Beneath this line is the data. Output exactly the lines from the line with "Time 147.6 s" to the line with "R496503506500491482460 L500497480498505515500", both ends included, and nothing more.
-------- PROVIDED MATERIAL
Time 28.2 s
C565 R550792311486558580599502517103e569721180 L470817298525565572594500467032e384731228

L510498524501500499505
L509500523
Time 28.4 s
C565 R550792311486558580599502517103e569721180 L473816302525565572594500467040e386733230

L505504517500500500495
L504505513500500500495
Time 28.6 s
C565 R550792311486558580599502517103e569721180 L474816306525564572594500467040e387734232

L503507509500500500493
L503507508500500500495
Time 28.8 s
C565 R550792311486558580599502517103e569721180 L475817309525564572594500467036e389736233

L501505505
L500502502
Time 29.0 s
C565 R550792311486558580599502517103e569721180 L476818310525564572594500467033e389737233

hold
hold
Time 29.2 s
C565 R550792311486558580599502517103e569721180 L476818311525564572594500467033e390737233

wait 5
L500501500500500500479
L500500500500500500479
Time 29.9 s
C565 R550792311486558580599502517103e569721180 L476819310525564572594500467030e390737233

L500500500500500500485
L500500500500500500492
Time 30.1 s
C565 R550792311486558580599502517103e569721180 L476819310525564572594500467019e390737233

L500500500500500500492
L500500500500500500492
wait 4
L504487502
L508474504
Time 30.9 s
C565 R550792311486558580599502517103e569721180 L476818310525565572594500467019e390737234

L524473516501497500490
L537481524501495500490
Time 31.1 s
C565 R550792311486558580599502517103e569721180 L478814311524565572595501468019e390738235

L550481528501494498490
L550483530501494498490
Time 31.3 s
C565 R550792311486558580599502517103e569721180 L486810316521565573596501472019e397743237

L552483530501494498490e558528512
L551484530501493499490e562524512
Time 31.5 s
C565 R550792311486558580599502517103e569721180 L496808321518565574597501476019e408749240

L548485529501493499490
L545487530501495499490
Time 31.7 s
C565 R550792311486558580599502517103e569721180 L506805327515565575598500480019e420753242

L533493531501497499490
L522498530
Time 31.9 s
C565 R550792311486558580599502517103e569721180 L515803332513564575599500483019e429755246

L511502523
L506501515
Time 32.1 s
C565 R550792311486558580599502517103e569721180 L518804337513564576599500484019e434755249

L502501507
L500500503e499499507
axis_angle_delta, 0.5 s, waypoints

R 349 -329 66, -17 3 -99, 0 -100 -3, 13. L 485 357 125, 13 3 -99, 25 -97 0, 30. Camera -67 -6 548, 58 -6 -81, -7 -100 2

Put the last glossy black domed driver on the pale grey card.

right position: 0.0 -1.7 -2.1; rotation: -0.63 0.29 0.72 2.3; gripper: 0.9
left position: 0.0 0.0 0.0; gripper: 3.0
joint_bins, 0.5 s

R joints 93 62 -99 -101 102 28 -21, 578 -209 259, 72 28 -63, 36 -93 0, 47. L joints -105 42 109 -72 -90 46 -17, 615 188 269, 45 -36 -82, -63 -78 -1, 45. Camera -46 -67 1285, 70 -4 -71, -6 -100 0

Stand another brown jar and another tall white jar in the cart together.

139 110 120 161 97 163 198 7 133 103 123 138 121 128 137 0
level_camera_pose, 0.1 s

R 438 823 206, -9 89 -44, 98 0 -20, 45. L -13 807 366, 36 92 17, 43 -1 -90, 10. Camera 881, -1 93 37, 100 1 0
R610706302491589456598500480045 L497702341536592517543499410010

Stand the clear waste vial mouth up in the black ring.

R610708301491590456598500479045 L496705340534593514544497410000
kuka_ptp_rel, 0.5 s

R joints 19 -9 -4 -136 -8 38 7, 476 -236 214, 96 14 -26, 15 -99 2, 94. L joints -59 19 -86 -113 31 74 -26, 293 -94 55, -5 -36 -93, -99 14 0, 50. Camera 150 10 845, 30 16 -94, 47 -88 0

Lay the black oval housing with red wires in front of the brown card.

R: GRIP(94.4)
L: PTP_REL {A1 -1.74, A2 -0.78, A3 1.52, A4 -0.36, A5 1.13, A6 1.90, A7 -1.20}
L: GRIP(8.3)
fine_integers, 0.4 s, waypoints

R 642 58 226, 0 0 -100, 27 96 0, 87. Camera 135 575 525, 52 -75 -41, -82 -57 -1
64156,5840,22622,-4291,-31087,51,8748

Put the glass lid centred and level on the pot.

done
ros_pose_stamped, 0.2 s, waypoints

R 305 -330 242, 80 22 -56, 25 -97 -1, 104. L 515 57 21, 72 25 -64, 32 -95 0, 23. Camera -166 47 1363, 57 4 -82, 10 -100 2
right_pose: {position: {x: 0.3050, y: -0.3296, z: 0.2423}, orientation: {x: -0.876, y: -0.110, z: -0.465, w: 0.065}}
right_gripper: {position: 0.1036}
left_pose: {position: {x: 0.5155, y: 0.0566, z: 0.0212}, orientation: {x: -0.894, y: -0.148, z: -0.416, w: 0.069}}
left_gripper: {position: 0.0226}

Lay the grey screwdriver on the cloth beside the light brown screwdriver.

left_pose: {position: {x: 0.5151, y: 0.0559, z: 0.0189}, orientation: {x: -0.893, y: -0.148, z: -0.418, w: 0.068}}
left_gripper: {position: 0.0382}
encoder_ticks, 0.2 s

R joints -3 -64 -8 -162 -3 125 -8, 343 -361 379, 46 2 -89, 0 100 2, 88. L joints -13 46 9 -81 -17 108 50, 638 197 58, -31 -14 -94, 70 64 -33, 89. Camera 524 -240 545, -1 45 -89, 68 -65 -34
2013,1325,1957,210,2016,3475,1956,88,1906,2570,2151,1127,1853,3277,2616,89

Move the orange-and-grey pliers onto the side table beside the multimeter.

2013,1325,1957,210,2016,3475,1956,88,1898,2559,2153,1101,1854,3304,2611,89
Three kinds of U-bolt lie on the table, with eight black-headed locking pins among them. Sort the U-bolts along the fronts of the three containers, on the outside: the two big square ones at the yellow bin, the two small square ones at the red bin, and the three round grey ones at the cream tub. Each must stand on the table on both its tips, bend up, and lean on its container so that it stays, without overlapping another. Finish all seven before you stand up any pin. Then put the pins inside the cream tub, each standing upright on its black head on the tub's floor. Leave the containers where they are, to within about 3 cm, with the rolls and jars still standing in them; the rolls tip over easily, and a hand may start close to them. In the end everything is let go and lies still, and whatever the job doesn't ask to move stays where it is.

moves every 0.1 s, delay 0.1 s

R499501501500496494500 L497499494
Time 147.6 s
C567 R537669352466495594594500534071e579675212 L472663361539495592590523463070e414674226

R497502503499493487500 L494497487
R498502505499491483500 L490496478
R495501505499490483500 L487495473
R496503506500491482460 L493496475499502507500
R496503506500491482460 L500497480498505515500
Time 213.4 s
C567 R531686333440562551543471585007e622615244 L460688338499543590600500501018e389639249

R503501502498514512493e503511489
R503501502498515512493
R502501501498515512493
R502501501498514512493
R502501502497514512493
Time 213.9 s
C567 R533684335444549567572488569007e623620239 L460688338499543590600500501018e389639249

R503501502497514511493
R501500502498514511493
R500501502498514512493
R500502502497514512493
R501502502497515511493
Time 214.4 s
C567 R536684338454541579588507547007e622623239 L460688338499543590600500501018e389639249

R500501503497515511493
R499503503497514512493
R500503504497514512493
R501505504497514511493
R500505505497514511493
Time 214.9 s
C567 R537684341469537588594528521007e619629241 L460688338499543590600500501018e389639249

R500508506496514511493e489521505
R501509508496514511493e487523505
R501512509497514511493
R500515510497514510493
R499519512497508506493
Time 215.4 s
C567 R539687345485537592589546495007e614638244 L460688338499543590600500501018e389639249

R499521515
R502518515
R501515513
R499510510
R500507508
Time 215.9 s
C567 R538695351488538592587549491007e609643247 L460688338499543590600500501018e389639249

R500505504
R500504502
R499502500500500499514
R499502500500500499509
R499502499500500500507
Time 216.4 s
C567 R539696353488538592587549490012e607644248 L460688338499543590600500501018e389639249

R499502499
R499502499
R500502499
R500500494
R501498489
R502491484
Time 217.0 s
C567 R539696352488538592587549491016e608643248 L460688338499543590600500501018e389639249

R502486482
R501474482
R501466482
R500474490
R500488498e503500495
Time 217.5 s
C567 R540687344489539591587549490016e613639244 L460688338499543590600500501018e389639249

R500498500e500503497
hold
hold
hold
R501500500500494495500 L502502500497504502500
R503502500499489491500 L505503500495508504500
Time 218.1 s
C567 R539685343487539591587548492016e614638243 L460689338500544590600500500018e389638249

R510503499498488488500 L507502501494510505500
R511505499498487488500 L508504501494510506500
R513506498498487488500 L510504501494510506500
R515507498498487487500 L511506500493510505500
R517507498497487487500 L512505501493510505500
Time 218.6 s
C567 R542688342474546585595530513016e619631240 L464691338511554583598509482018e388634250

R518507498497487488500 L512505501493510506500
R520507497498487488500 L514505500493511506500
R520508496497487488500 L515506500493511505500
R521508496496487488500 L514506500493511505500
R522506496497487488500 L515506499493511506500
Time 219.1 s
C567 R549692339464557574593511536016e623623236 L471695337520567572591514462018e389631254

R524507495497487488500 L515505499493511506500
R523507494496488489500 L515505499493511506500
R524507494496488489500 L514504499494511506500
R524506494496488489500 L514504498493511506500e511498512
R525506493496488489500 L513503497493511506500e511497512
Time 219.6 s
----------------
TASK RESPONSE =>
Time 147.6 s
C567 R537669352466495594594500534071e579675212 L472663361539495592590523463070e414674226

R497502503499493487500 L494497487
R498502505499491483500 L490496478
R495501505499490483500 L487495473
R496503506500491482460 L493496475499502507500
R496503506500491482460 L500497480498505515500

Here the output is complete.